[<prev] [next>] [<thread-prev] [thread-next>] [day] [month] [year] [list]
Message-ID: <CAPhsuW5njYcYXxYYEUsdVWem3qwk2z_bra_eRpwHwEy9TA-LHQ@mail.gmail.com>
Date: Fri, 13 Jul 2018 16:50:09 -0700
From: Song Liu <liu.song.a23@...il.com>
To: Ravi Bangoria <ravi.bangoria@...ux.ibm.com>
Cc: Oleg Nesterov <oleg@...hat.com>, srikar@...ux.vnet.ibm.com,
rostedt@...dmis.org, mhiramat@...nel.org,
Peter Zijlstra <peterz@...radead.org>, mingo@...hat.com,
acme@...nel.org, alexander.shishkin@...ux.intel.com,
jolsa@...hat.com, namhyung@...nel.org,
open list <linux-kernel@...r.kernel.org>, corbet@....net,
linux-doc@...r.kernel.org, ananth@...ux.vnet.ibm.com,
alexis.berlemont@...il.com, naveen.n.rao@...ux.vnet.ibm.com,
linux-arm-kernel@...ts.infradead.org, linux-mips@...ux-mips.org,
linux@...linux.org.uk, ralf@...ux-mips.org, paul.burton@...s.com
Subject: Re: [PATCH v5 06/10] Uprobes: Support SDT markers having reference
count (semaphore)
On Fri, Jul 13, 2018 at 12:55 AM, Ravi Bangoria
<ravi.bangoria@...ux.ibm.com> wrote:
> Hi Song,
>
> On 07/13/2018 01:23 AM, Song Liu wrote:
>> I guess I got to the party late.
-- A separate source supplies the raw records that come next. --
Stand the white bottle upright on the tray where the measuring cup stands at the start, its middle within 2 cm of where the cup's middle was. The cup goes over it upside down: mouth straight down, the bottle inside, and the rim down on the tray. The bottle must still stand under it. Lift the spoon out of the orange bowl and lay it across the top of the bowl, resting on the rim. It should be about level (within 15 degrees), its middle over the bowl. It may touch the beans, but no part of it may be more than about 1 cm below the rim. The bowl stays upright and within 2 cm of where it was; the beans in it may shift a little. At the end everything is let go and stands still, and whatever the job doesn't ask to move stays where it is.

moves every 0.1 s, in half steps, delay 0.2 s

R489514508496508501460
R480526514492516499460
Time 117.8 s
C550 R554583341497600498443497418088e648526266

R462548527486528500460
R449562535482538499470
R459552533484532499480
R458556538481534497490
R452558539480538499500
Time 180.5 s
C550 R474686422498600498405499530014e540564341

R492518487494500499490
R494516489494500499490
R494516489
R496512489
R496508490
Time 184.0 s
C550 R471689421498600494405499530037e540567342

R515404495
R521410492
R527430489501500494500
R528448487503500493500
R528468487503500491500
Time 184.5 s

I found this thread after I started developing
>> the same feature...
>>
>> On Thu, Jul 12, 2018 at 7:58 AM, Oleg Nesterov <oleg@...hat.com> wrote:
>>> On 07/11, Ravi Bangoria wrote:
>>>>
>>>>> However, I still think it would be better to avoid uprobe exporting and modifying
>>>>> set_swbp/set_orig_insn. May be we can simply kill both set_swbp() and set_orig_insn(),
>>>>> I'll re-check...
>>>>
>>>> Good that you bring this up. Actually, we can implement same logic
>>>> without exporting uprobe. We can do "uprobe = container_of(arch_uprobe)"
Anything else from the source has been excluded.